On the night of the broadcast, between 200 and 300 demonstrators organized by ACT UP San Francisco picketed San Francisco's then-NBC affiliate, KRON, demanding that the station not air the episode. Around 150 people occupied the lobby and 10 who refused to leave were arrested. About a dozen members of ACT UP Philadelphia demonstrated outside that city's then-NBC affiliate, KYW. KRON went ahead with the broadcast but opened the program with a disclaimer: Tonight's episode of Midnight Caller deals with the topic of AIDS. San Francisco is a role model in AIDS education and has set the standard for effective and humane public policy. The station referred viewers with questions to the San Francisco AIDS Foundation. Following the episode, KRON aired Midnight Caller: The Response, a live 30-minute news special in which city health officials and community leaders expressed their concerns with the episode's content. Activists continued to denounce the episode, with the AIDS Foundation's Steven Petrow saying, "By broadcasting a program that portrays an individual with the AIDS virus as a malicious, calculating killer who's out to infect others, we believe NBC is exhibiting the same type of callousness and ignorance that ignites and perpetuates acts of AIDS-related discrimination and violence." A publicist for Lorimar, Barry Stagg, disagreed with this assessment. While acknowledging that the changes made at the behest of the AIDS groups were effective, he defended the episode, saying, "We think a lot of good will come out of this episode and that people will think more carefully about responsible sex." Years later series star Gary Cole said of the protesters, "They got it all wrong. We didn't exploit the tragedy of AIDS — we made an interesting TV show which covered a subject worrying more and more people."

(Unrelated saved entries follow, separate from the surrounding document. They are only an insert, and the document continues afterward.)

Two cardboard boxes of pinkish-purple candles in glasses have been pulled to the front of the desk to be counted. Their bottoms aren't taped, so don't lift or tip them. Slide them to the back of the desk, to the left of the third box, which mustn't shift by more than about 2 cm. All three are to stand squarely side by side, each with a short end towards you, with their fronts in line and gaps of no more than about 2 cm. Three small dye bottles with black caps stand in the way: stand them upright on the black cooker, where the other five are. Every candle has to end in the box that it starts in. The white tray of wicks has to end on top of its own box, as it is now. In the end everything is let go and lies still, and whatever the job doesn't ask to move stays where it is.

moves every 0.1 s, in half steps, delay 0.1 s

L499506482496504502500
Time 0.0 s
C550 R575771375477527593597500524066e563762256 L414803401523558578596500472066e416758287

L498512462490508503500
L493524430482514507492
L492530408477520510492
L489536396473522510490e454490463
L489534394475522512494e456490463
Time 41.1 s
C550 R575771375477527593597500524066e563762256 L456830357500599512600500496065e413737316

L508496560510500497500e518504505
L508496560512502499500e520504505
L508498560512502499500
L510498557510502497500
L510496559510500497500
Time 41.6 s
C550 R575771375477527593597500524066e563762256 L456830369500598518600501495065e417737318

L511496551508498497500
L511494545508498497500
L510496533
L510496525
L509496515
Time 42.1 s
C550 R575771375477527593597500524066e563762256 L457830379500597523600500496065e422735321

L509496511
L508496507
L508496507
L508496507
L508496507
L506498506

"After It Happened" finished second in its time slot, behind an episode of thirtysomething. The episode was 33rd overall for the week, earning a 13.5 household rating. Reviews were mixed. Television critic Jon Burlingame, while finding the episode preachy in places (which he blames on the rewrites), finds that it "includes moments of strong drama" and is "not the flame-fanning irresponsible TV show that some protesters have painted". Robert DiMatteo sharply differed. Although he praised some of the episode's moments, as when Jack physically comforts Tina (thus showing that there is no risk of HIV transmission through casual contact), other parts of the story were dismissed as simplistic and the characterization of Mike Barnes as "ludicrous and moldy, like [something] from The Boys in the Band". Yardena Arar found the scenario "far-fetched" and insulting to the intelligence of the women of San Francisco. Guest star Kay Lenz won an Emmy for her role as Tina.

=="Someone to Love"==
Midnight Caller revisited the subject of AIDS in season 2 with the episode "Someone to Love", with Tina, near death, returning to Jack. Stephen Zito also wrote the script for this episode. Now having a better idea of the politics of AIDS in San Francisco, Zito met with some of the groups who had protested the original episode and members of a support group for women with AIDS; he spent five months writing. Guest star Lenz, reprising her role as Tina, also met with the support group. The support group idea was incorporated into the episode, with other women infected by Mike Barnes forming one and going on Killian's show. Much of what they said was taken directly from the group with whom Zito and Lenz met. The San Francisco AIDS Foundation praised the script, calling it "an extremely accurate and honest portrayal" that illustrated the issues faced by people with AIDS.